Пядышев сидел у столика. Сдвинул в сторону разбросанное домино. Достал из кармана блокнот. Он регулярно вел записи, но, перелистав странички, рассердился. Записи скупые: «Вел трактор с восьми четырнадцати. Время определял по часам Юрия Ивановича. Мои „ходики“ остановились. Крепко спал. Снился Лавчуков в моей ушанке. Почему он подарил ее Риму Сулейманову? Нельзя передаривать подарки». «Какая чушь, – подумал он про себя. – Надо записать фамилии всех участников экспедиции. Ведь немного погодя санный поход уйдет в прошлое, как ушел в историю наш газопровод в Тазовском. Хорошо, что ненец рисунок прислал. Всех с Викторенко восстановили».

Ветер все так же бил в стенку балка, и он со скрипом раскачивался. Из раздергиваемых досок торчали гвозди. Пламя свечи на столе вытягивалось и коптило, Пядышев вспомнил проводы, крепкое рукопожатие Викторенко. Стал он для него учителем, теперь появился второй. У Юрий Ивановича есть чему поучиться: мудрости и спокойствию.

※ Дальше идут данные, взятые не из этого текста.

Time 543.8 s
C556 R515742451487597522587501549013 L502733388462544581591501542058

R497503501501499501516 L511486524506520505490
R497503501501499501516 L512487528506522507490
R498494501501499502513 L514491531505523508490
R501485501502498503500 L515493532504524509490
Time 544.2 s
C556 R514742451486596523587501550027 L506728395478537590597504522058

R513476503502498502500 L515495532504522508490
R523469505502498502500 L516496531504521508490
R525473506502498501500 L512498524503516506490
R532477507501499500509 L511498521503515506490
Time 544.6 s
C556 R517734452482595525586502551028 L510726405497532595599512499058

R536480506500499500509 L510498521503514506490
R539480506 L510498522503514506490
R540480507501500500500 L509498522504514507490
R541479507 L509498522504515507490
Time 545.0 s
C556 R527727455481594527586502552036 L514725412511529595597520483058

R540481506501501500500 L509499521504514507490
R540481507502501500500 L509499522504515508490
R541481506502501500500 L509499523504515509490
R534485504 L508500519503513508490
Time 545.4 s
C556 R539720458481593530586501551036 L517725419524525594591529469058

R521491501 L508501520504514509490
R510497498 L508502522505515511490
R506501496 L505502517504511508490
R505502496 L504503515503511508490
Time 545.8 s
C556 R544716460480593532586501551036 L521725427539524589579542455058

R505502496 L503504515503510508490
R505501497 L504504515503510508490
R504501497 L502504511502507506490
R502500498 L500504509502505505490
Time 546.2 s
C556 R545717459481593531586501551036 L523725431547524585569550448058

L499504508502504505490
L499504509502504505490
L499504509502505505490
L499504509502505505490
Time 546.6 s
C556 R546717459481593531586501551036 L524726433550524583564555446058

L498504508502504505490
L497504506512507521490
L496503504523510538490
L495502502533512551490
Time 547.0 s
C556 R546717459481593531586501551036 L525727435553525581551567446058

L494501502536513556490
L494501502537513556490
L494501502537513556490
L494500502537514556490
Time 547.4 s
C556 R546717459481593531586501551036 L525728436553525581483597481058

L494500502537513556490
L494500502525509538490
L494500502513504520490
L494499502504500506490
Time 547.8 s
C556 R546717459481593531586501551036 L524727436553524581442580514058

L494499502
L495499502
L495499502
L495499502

– Мужики, спать! – сказал громко Пядышев и потушил свечу. – Кто знает, сколько будет злиться пурга. Надо экономить. Даже эту свечу!

Пурга бушевала два дня. В снежных облаках тракторы расползлись в разные стороны, и на сбор колонны ушел четверг. Только ночью тракторы заняли свои места, и колонна тронулась с путь.

– Белое безмолвие, – сказал Тонкачев, посматривая на синеватую стрелку компаса. Он не мог признаться трактористу, что начал сомневаться в ее показаниях. Упрямо смотрел на карту, отыскивая изгибы Ево-Яхи. С воздуха она сразу запоминалась, очерченная тенями.

– Лес! – ошалело закричал тракторист. Он оторвал руку от рычага и вытянул ее вперед. Длинные лучи фар упирались в черную стену. Он не мог поверить, что кончилась тундра, он устал от огромной равнины, где перед глазами снег и снег.

– Кажется, в самом деле лес! – Тонкачев посмотрел на карту. Черная полоска означала лес. Кабина трактора похожа на кабину вертолета, но здесь нет никакого обзора, как у пловца, который видит не выше своего подбородка. Знал, что низкорослые ели и кедрачи всегда росли по берегам рек и ручьев, и мучительно старался понять, какая река пряталась под глубоким снегом. В солнечный день по теням легко отыскать реку, но сейчас, в сероватой мути, нечего об этом и думать.

Коваленко до боли в глазах смотрел в окно, чтобы не прозевать спуск к реке. Открыл дверь кабины, высунулся наружу. Впереди все тот же снег, под цвет темного неба.

Вдруг трактор сорвался вниз, обрушивая снежный козырек над берегом реки. За ним рванулся балок.

Гусеницы ударились об лед и, пропахивая глубокий снег радиатором, упрямо поползли вперед.